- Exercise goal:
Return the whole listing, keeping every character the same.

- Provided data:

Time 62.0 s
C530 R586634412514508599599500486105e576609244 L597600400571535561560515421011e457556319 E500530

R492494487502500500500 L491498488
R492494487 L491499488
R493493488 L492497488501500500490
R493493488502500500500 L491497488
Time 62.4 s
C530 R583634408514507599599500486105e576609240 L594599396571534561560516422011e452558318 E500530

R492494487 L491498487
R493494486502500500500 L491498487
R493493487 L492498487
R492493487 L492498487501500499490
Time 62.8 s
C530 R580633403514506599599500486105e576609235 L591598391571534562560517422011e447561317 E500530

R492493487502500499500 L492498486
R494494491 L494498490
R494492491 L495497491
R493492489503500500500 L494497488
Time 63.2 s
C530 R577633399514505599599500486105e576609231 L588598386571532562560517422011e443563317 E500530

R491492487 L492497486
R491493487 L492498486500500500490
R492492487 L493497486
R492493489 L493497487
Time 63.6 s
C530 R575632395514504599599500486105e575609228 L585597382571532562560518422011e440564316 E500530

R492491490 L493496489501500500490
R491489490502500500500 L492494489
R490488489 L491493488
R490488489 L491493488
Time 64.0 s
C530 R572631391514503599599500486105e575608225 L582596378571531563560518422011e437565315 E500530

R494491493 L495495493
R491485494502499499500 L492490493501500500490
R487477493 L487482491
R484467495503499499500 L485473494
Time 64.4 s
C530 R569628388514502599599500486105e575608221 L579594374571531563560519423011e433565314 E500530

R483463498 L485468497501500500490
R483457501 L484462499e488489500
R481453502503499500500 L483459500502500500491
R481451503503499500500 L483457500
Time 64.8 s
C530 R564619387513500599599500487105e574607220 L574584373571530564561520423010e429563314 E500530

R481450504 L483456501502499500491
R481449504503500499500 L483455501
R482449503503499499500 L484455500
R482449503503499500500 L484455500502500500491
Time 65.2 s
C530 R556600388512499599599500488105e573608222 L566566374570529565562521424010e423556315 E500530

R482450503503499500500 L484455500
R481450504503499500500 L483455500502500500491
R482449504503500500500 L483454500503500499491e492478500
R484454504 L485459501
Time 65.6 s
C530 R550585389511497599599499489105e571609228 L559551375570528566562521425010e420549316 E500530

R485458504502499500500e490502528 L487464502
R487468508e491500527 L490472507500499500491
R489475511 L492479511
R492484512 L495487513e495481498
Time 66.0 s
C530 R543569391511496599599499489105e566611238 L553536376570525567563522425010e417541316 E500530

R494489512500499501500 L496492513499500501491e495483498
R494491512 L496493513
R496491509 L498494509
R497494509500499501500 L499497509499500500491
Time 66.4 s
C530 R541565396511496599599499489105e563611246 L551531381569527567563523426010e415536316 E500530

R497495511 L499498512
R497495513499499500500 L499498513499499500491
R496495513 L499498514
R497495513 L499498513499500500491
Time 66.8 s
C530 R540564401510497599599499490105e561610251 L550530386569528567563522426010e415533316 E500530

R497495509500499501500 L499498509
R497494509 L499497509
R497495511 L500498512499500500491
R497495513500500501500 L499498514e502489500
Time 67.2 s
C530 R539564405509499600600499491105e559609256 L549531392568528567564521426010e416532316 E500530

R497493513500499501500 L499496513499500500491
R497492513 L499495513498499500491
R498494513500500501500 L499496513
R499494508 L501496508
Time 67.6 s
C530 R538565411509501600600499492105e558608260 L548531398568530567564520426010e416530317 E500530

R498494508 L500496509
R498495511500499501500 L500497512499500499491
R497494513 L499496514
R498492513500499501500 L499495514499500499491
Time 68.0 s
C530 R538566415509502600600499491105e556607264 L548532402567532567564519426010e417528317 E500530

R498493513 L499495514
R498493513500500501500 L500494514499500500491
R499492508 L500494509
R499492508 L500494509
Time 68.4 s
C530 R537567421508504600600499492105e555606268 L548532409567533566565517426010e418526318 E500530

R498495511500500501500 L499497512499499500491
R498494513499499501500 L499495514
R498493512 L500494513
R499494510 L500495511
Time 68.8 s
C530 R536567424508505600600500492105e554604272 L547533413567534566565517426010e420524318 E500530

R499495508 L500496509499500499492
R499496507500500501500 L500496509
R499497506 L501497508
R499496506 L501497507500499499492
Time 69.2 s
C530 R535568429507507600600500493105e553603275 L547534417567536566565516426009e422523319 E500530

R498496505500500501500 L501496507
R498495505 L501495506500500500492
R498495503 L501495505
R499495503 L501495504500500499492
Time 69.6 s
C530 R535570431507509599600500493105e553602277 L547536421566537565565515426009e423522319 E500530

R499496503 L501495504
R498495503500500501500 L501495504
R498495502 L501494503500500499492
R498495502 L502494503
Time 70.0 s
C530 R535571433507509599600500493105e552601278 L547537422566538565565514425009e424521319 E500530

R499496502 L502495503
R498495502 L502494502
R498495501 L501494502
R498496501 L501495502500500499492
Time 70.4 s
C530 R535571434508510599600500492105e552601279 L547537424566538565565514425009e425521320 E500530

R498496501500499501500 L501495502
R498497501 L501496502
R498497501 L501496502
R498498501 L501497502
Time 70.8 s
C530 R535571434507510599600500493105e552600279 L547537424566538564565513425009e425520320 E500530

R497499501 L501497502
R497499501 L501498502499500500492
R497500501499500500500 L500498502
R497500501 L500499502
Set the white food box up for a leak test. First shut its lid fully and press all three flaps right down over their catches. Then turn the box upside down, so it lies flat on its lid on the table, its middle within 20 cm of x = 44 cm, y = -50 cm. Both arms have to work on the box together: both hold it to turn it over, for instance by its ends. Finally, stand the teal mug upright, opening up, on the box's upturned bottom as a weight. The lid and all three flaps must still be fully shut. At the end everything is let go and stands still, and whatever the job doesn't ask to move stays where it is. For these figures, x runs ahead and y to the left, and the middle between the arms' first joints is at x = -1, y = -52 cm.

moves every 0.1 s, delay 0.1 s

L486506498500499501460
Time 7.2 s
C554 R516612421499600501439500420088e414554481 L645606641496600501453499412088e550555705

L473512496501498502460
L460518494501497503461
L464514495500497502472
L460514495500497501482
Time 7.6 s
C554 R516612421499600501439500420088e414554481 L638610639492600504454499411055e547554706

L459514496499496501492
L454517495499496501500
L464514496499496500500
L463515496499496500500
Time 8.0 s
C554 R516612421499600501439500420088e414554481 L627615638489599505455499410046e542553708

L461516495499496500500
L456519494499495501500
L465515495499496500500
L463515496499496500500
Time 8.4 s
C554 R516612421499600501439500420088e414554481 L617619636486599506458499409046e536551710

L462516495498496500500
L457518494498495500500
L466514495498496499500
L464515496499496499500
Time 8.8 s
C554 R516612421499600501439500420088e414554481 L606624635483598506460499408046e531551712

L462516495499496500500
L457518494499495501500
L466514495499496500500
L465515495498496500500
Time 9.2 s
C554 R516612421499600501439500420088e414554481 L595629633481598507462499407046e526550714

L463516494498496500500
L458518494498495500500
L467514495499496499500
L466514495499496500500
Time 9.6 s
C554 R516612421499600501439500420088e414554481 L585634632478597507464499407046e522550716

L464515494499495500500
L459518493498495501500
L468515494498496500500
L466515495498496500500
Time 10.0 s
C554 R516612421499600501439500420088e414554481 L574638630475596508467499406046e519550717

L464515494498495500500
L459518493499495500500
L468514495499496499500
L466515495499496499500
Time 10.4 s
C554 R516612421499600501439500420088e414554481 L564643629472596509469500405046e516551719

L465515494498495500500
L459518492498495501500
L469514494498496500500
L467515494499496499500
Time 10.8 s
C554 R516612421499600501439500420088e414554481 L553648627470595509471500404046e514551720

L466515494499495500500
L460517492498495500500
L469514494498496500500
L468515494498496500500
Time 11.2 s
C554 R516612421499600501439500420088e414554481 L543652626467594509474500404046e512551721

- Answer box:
Time 62.0 s
C530 R586634412514508599599500486105e576609244 L597600400571535561560515421011e457556319 E500530

R492494487502500500500 L491498488
R492494487 L491499488
R493493488 L492497488501500500490
R493493488502500500500 L491497488
Time 62.4 s
C530 R583634408514507599599500486105e576609240 L594599396571534561560516422011e452558318 E500530

R492494487 L491498487
R493494486502500500500 L491498487
R493493487 L492498487
R492493487 L492498487501500499490
Time 62.8 s
C530 R580633403514506599599500486105e576609235 L591598391571534562560517422011e447561317 E500530

R492493487502500499500 L492498486
R494494491 L494498490
R494492491 L495497491
R493492489503500500500 L494497488
Time 63.2 s
C530 R577633399514505599599500486105e576609231 L588598386571532562560517422011e443563317 E500530

R491492487 L492497486
R491493487 L492498486500500500490
R492492487 L493497486
R492493489 L493497487
Time 63.6 s
C530 R575632395514504599599500486105e575609228 L585597382571532562560518422011e440564316 E500530

R492491490 L493496489501500500490
R491489490502500500500 L492494489
R490488489 L491493488
R490488489 L491493488
Time 64.0 s
C530 R572631391514503599599500486105e575608225 L582596378571531563560518422011e437565315 E500530

R494491493 L495495493
R491485494502499499500 L492490493501500500490
R487477493 L487482491
R484467495503499499500 L485473494
Time 64.4 s
C530 R569628388514502599599500486105e575608221 L579594374571531563560519423011e433565314 E500530

R483463498 L485468497501500500490
R483457501 L484462499e488489500
R481453502503499500500 L483459500502500500491
R481451503503499500500 L483457500
Time 64.8 s
C530 R564619387513500599599500487105e574607220 L574584373571530564561520423010e429563314 E500530

R481450504 L483456501502499500491
R481449504503500499500 L483455501
R482449503503499499500 L484455500
R482449503503499500500 L484455500502500500491
Time 65.2 s
C530 R556600388512499599599500488105e573608222 L566566374570529565562521424010e423556315 E500530

R482450503503499500500 L484455500
R481450504503499500500 L483455500502500500491
R482449504503500500500 L483454500503500499491e492478500
R484454504 L485459501
Time 65.6 s
C530 R550585389511497599599499489105e571609228 L559551375570528566562521425010e420549316 E500530

R485458504502499500500e490502528 L487464502
R487468508e491500527 L490472507500499500491
R489475511 L492479511
R492484512 L495487513e495481498
Time 66.0 s
C530 R543569391511496599599499489105e566611238 L553536376570525567563522425010e417541316 E500530

R494489512500499501500 L496492513499500501491e495483498
R494491512 L496493513
R496491509 L498494509
R497494509500499501500 L499497509499500500491
Time 66.4 s
C530 R541565396511496599599499489105e563611246 L551531381569527567563523426010e415536316 E500530

R497495511 L499498512
R497495513499499500500 L499498513499499500491
R496495513 L499498514
R497495513 L499498513499500500491
Time 66.8 s
C530 R540564401510497599599499490105e561610251 L550530386569528567563522426010e415533316 E500530

R497495509500499501500 L499498509
R497494509 L499497509
R497495511 L500498512499500500491
R497495513500500501500 L499498514e502489500
Time 67.2 s
C530 R539564405509499600600499491105e559609256 L549531392568528567564521426010e416532316 E500530

R497493513500499501500 L499496513499500500491
R497492513 L499495513498499500491
R498494513500500501500 L499496513
R499494508 L501496508
Time 67.6 s
C530 R538565411509501600600499492105e558608260 L548531398568530567564520426010e416530317 E500530

R498494508 L500496509
R498495511500499501500 L500497512499500499491
R497494513 L499496514
R498492513500499501500 L499495514499500499491
Time 68.0 s
C530 R538566415509502600600499491105e556607264 L548532402567532567564519426010e417528317 E500530

R498493513 L499495514
R498493513500500501500 L500494514499500500491
R499492508 L500494509
R499492508 L500494509
Time 68.4 s
C530 R537567421508504600600499492105e555606268 L548532409567533566565517426010e418526318 E500530

R498495511500500501500 L499497512499499500491
R498494513499499501500 L499495514
R498493512 L500494513
R499494510 L500495511
Time 68.8 s
C530 R536567424508505600600500492105e554604272 L547533413567534566565517426010e420524318 E500530

R499495508 L500496509499500499492
R499496507500500501500 L500496509
R499497506 L501497508
R499496506 L501497507500499499492
Time 69.2 s
C530 R535568429507507600600500493105e553603275 L547534417567536566565516426009e422523319 E500530

R498496505500500501500 L501496507
R498495505 L501495506500500500492
R498495503 L501495505
R499495503 L501495504500500499492
Time 69.6 s
C530 R535570431507509599600500493105e553602277 L547536421566537565565515426009e423522319 E500530

R499496503 L501495504
R498495503500500501500 L501495504
R498495502 L501494503500500499492
R498495502 L502494503
Time 70.0 s
C530 R535571433507509599600500493105e552601278 L547537422566538565565514425009e424521319 E500530

R499496502 L502495503
R498495502 L502494502
R498495501 L501494502
R498496501 L501495502500500499492
Time 70.4 s
C530 R535571434508510599600500492105e552601279 L547537424566538565565514425009e425521320 E500530

R498496501500499501500 L501495502
R498497501 L501496502
R498497501 L501496502
R498498501 L501497502
Time 70.8 s
C530 R535571434507510599600500493105e552600279 L547537424566538564565513425009e425520320 E500530

R497499501 L501497502
R497499501 L501498502499500500492
R497500501499500500500 L500498502
R497500501 L500499502
Set the white food box up for a leak test. First shut its lid fully and press all three flaps right down over their catches. Then turn the box upside down, so it lies flat on its lid on the table, its middle within 20 cm of x = 44 cm, y = -50 cm. Both arms have to work on the box together: both hold it to turn it over, for instance by its ends. Finally, stand the teal mug upright, opening up, on the box's upturned bottom as a weight. The lid and all three flaps must still be fully shut. At the end everything is let go and stands still, and whatever the job doesn't ask to move stays where it is. For these figures, x runs ahead and y to the left, and the middle between the arms' first joints is at x = -1, y = -52 cm.

moves every 0.1 s, delay 0.1 s

L486506498500499501460
Time 7.2 s
C554 R516612421499600501439500420088e414554481 L645606641496600501453499412088e550555705

L473512496501498502460
L460518494501497503461
L464514495500497502472
L460514495500497501482
Time 7.6 s
C554 R516612421499600501439500420088e414554481 L638610639492600504454499411055e547554706

L459514496499496501492
L454517495499496501500
L464514496499496500500
L463515496499496500500
Time 8.0 s
C554 R516612421499600501439500420088e414554481 L627615638489599505455499410046e542553708

L461516495499496500500
L456519494499495501500
L465515495499496500500
L463515496499496500500
Time 8.4 s
C554 R516612421499600501439500420088e414554481 L617619636486599506458499409046e536551710

L462516495498496500500
L457518494498495500500
L466514495498496499500
L464515496499496499500
Time 8.8 s
C554 R516612421499600501439500420088e414554481 L606624635483598506460499408046e531551712

L462516495499496500500
L457518494499495501500
L466514495499496500500
L465515495498496500500
Time 9.2 s
C554 R516612421499600501439500420088e414554481 L595629633481598507462499407046e526550714

L463516494498496500500
L458518494498495500500
L467514495499496499500
L466514495499496500500
Time 9.6 s
C554 R516612421499600501439500420088e414554481 L585634632478597507464499407046e522550716

L464515494499495500500
L459518493498495501500
L468515494498496500500
L466515495498496500500
Time 10.0 s
C554 R516612421499600501439500420088e414554481 L574638630475596508467499406046e519550717

L464515494498495500500
L459518493499495500500
L468514495499496499500
L466515495499496499500
Time 10.4 s
C554 R516612421499600501439500420088e414554481 L564643629472596509469500405046e516551719

L465515494498495500500
L459518492498495501500
L469514494498496500500
L467515494499496499500
Time 10.8 s
C554 R516612421499600501439500420088e414554481 L553648627470595509471500404046e514551720

L466515494499495500500
L460517492498495500500
L469514494498496500500
L468515494498496500500
Time 11.2 s
C554 R516612421499600501439500420088e414554481 L543652626467594509474500404046e512551721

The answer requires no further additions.